At the end of the video, there are a couple of timed tests which can be compared with the Jetson TX1. The following table adds some more information:

Jetson TK1 vs. Jetson TX1 vs. Jetson TX2 Caffe GPU Example Comparison
10 iterations, times in milliseconds
Machine Average FWD Average BACK Average FWD-BACK
Jetson TK1 (32-bit OS) 234 243 478
Jetson TX1 (64-bit OS) 80 119 200
Jetson TX2 (Mode Max-Q) 78 97 175
Jetson TX2 (Mode Max-P) 65 85 149
Jetson TX2 (Mode Max-N) 56 75 132

The tests are running 50 iterations of the recognition pipeline, and each one is analyzing 10 different crops of the input image, so look at the ‘Average Forward pass’ time and divide by 10 to get the timing per recognition result. For the Max-N version of the Jetson TX2, that means that an image recognition takes about 5.6 ms.

The Jetson TX2 introduces the concept of performance modes. The Jetson TX1 has 4 ARM Cortex A57 CPU cores. In comparison, there are 6 CPU cores in the Tegra T2 SoC. Four are ARM Cortex-A57, the other two are NVIDIA Denver 2. Depending on performance and power requirements the cores can be taken on or offline, and the frequencies of their clocks set independently. There are five predefined modes available through the use of the nvpmodel CLI tool.

  • sudo nvpmodel -m 1 (Max-Q)
  • sudo nvpmodel -m 2 (Max-P)
  • sudo nvpmodel -m 0 (Max-N)

Max-Q uses only the 4 ARM A57 cores at a minimal clock frequency. Note that from the table, this gives performance equivalent to the Jetson TX1. Max-Q sets the power profile to be 7.5W, so this represents Jetson TX1 performance while only using half the amount of power of a TX1 at full speed!

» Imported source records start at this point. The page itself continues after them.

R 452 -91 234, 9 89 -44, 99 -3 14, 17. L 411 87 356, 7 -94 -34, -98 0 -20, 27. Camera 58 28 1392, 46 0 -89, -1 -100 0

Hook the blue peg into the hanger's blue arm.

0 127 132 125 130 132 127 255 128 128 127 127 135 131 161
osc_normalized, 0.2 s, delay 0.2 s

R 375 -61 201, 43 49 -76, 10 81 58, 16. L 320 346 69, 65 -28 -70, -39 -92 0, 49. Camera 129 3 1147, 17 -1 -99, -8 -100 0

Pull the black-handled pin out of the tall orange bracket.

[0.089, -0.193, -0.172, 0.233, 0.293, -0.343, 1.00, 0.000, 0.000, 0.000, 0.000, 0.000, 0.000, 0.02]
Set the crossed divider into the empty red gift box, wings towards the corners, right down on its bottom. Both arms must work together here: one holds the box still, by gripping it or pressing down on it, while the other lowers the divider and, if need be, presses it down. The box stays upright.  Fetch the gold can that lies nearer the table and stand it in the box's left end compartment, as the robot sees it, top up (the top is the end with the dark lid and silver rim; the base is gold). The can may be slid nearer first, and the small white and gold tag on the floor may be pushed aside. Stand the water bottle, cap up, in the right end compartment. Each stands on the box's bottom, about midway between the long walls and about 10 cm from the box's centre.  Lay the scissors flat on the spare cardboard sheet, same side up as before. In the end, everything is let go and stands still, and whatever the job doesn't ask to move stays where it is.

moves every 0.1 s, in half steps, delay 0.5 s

Max-P also uses only the 4 ARM A57 cores, but at a faster clock frequency. From the table, we can see that the Average Forward Pass drops from the Max-Q value of 78 to the Max-P value of 65. My understanding is that Max-P limits power usage to 15W.

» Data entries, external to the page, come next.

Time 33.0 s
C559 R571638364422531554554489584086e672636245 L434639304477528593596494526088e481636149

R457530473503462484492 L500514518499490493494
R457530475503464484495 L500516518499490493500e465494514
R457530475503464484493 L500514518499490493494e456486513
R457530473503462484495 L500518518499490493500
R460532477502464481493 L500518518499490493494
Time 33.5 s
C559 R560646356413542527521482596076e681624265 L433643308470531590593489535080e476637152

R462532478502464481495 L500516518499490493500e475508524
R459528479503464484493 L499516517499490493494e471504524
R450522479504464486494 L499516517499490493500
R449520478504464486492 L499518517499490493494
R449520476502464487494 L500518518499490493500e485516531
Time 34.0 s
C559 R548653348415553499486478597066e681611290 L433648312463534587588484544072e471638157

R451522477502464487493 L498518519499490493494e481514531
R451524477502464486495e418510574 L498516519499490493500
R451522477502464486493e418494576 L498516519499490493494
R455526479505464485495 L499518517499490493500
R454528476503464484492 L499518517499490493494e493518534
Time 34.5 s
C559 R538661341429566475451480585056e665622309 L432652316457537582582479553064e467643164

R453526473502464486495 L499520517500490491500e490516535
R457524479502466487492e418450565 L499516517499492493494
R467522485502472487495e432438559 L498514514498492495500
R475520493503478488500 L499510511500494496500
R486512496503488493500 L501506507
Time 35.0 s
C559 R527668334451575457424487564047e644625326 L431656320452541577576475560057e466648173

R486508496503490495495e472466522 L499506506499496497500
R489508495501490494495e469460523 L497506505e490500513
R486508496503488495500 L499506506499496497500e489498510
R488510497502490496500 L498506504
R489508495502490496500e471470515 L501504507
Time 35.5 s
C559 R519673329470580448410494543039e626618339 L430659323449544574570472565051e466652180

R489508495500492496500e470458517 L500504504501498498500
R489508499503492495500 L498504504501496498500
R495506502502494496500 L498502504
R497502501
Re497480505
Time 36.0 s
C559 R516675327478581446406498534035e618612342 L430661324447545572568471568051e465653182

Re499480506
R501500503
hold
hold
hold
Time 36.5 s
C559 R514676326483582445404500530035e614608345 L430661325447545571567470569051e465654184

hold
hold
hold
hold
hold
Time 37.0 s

Finally, we can see that in Max-N mode the Jetson TX2 performs best of all. (Note: This wasn’t shown in the video, it’s a special bonus for our readers here!) In addition to the 4 ARM A57 cores the Denver 2 cores come on line, and the clocks on the CPU and the GPU are put to their maximum values. To put it in perspective, the Jetson TX1 at max clock runs the test in about ~10000 ms, the Jetson TX2 at Max-N runs the same test in ~6600 ms. Quite a bit of giddy-up.

Conclusion

Deep learning is in its infancy and as people explore its potential, the Jetson TX2 seems well positioned to take the lessons learned and deploy them in the embedded computing ecosystem. There are several different deep learning platforms being developed, the improvement in Caffe on the Jetson Dev Kits over the last couple of years is way impressive.

Notes

The installation in this video was done directly after flashing L4T 27.1 on to the Jetson TX2 with CUDA 8.0, cuDNN r5.1 and OpenCV4Tegra.

The latest Caffe commit used in the video is: 317d162acbe420c4b2d1faa77b5c18a3841c444c

17 Comments

  1. Appreciate the video, just purchased the TX2 a day ago and expect it soon. Before I do the install, I was looking for some references on installing caffe and came upon your blog. Does this installation include the installation of pycaffe? Thanks

  2. Thanks a lot!
    I need to do just one extra step in the end:
    sudo pip install protobuf

    I could not understand why though, because installCaffe.sh already have it installed.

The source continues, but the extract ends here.